31st Mayor of Woonsocket
- In office 1995–2009
- Preceded by: Francis L. Lanctot
- Succeeded by: Leo T. Fontaine

Personal details
- Born: c. 1948 Woonsocket, Rhode Island, U.S.
- Died: c. September 2022 (aged 74) Woonsocket, Rhode Island, U.S.
- Political party: Democratic
- Domestic partner: Daniel Grabowski
- Children: 2
- Website: Government website

= Susan Menard =

American politician (died 2022)

Susan Menard (died c. September 2022) was an American politician who served as the 31st mayor of Woonsocket, Rhode Island, from 1995 to 2009. She was the first female mayor and longest serving mayor in Woonsocket history.

==Career==
Menard first was elected to the Woonsocket School Committee in 1981. She was later elected to the Woonsocket City Council and became its first female president. She was urged into politics by Douglas Brown, a former member of the School Committee. Menard was elected as mayor of Woonsocket in 1995, beating opponent Vincent Ward. She served until 2009, making her the longest serving mayor in the city's history. She is one of only four female mayors ever elected in Rhode Island.

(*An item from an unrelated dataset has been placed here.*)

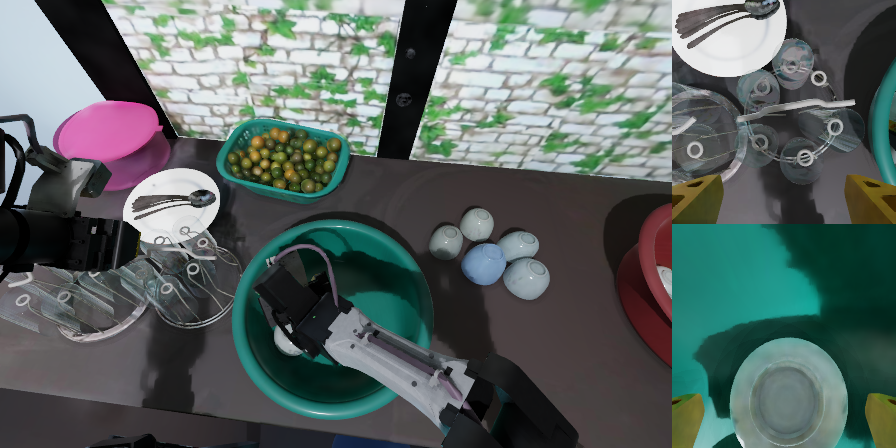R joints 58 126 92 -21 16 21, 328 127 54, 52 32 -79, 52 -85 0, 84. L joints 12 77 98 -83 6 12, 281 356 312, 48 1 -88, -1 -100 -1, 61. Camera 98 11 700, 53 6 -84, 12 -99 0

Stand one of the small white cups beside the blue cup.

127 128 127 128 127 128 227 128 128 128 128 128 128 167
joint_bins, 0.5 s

==Personal life and death==
On April 14, 2009, the same year she left office, Menard's daughter Carrie Pilavin died aged 31. On September 17, 2022, Menard's older brother Robert Miller died, aged 81. She was listed as alive in his obituary.

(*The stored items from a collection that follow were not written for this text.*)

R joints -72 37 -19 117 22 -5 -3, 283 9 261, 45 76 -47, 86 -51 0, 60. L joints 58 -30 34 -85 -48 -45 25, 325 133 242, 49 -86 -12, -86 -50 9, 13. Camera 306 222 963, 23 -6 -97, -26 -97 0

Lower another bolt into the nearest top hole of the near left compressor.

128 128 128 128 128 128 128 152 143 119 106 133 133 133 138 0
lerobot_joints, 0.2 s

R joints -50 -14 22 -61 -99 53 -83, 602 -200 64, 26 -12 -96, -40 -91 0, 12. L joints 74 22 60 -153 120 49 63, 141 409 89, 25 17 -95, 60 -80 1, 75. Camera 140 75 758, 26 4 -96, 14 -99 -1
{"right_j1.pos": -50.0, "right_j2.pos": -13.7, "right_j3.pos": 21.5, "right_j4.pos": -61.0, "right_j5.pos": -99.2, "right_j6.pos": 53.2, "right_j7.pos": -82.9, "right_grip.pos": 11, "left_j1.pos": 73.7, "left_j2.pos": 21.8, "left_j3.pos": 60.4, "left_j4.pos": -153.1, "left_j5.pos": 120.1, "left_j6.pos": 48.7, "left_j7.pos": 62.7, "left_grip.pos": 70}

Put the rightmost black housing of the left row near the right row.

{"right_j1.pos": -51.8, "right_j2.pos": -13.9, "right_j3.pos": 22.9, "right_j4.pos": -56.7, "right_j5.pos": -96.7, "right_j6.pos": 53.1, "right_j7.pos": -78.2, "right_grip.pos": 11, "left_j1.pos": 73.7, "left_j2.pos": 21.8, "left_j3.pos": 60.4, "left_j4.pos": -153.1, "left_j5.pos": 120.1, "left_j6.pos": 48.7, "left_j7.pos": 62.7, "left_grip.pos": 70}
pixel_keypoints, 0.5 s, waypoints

Menard had a long-term relationship with Daniel Grabowski. On September 20, 2022, both of their bodies were found in Menard's home. Menard is survived by her sister Marilyn and grandchildren Jacob, Nathan, Madison and Colin. Autopsy reports revealed that Menard had died of chronic obstructive pulmonary disease and Grabowski of type-2 diabetes.